After a short siesta—as much an institution in Paraguay as dinner itself—M. Forgues pushes forward, furnished with a youthful guide mounted on a mule whom Don Matias has bidden accompany him. For six hours the route lies through a virgin forest composed of orange, cedar and other trees, mingled with dense thorny thickets, trunks of decayed trees and a twisted network of climbers. The passage through this forest is attended with many vexatious incidents, owing to the difficulty experienced in making a way through the undergrowth and thickly-growing climbers. After having his spectacles, his maps, his gun and his hat jerked from him, M. Forgues himself is pulled from his horse.
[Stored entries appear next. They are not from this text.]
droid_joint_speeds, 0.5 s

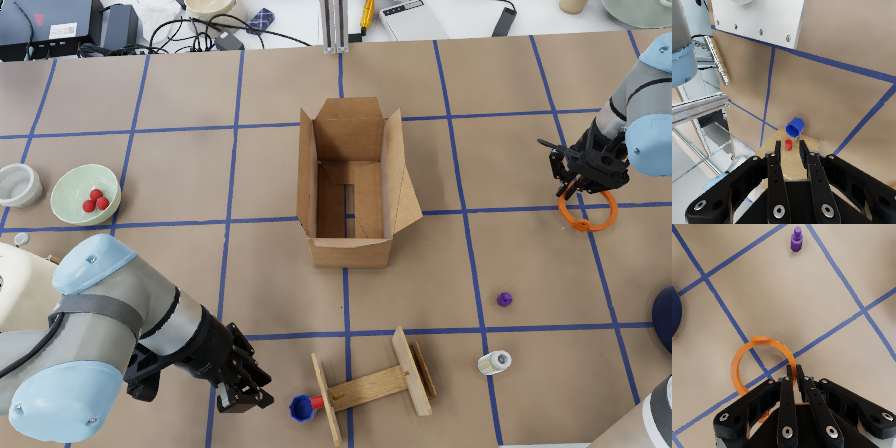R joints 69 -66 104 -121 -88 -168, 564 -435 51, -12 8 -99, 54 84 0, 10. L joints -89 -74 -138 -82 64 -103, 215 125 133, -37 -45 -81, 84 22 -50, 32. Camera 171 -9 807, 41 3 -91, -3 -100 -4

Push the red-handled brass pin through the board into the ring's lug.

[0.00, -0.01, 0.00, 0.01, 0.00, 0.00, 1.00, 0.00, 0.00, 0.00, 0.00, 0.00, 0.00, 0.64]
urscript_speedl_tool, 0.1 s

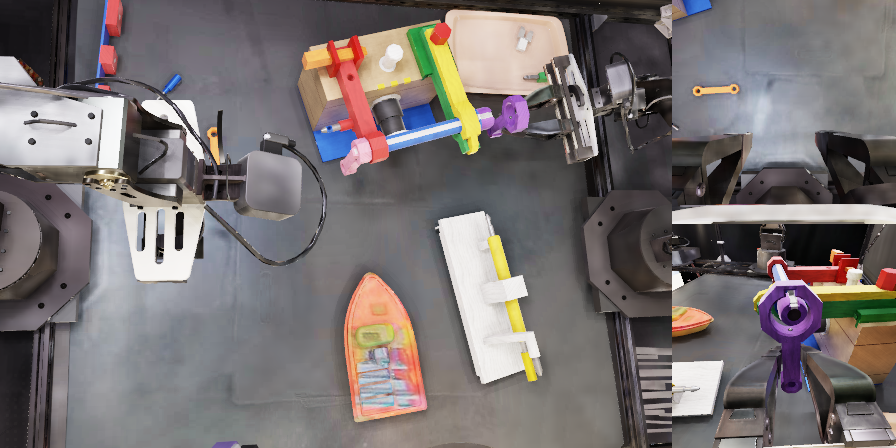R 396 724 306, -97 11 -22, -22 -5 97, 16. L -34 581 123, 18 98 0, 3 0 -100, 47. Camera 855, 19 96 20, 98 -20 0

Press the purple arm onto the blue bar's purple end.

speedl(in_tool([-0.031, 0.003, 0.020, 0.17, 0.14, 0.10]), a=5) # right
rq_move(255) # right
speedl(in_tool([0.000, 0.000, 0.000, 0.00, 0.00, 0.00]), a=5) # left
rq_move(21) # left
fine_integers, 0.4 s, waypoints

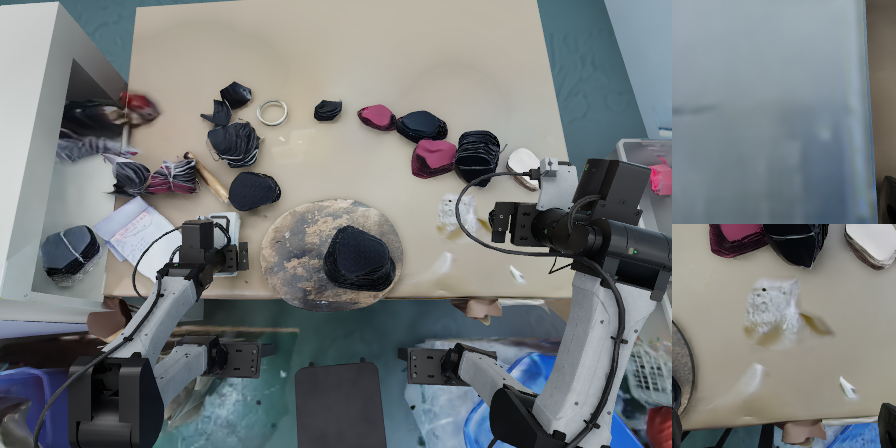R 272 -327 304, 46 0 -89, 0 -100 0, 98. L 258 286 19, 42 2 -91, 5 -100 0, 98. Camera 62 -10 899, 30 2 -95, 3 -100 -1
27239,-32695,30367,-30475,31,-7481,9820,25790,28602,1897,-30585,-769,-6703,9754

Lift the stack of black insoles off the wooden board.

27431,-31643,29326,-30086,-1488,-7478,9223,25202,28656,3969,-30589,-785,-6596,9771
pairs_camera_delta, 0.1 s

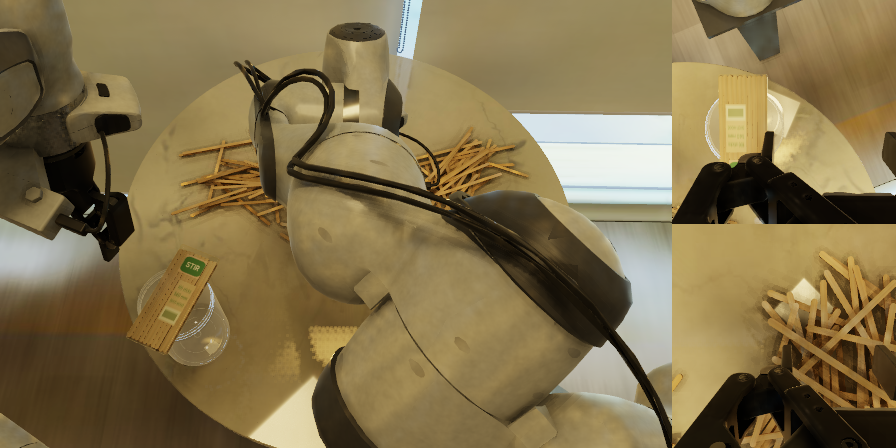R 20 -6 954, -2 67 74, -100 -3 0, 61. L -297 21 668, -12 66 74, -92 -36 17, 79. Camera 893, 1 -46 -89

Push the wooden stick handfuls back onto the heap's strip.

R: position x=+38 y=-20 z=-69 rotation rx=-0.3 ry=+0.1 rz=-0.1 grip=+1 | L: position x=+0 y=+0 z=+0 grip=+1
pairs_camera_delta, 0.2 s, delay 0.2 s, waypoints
The horses are attacked by a multitude of small yellow flies, which sting them unmercifully in the nostrils, the ears and in whatever part of their bodies the animals cannot reach with their tails, so that, maddened with pain, they break into a fierce gallop to avoid the pest, carrying their riders in their course along the edge of a hole in the ground in which swarms about a bushel of small snakes of a bright green color. When the party finally emerge from this beautiful but inhospitable forest, their clothes are hanging in rags about their persons, and their faces and hands are covered with scratches caused by the thorns.